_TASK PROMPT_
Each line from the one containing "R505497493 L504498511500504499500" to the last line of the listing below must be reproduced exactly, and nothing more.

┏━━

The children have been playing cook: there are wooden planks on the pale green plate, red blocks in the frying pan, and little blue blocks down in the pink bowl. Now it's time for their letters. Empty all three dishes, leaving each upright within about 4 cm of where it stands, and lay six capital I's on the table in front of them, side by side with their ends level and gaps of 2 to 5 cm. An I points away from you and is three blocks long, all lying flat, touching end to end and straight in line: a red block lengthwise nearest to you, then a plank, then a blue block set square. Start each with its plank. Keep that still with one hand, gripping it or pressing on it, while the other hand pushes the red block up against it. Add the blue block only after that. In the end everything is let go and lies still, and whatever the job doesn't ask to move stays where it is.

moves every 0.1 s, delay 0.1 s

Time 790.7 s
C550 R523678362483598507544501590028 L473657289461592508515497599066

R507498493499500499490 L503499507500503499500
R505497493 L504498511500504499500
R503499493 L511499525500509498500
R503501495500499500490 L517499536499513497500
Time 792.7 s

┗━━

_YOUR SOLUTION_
R505497493 L504498511500504499500
R503499493 L511499525500509498500
R503501495500499500490 L517499536499513497500
Time 792.7 s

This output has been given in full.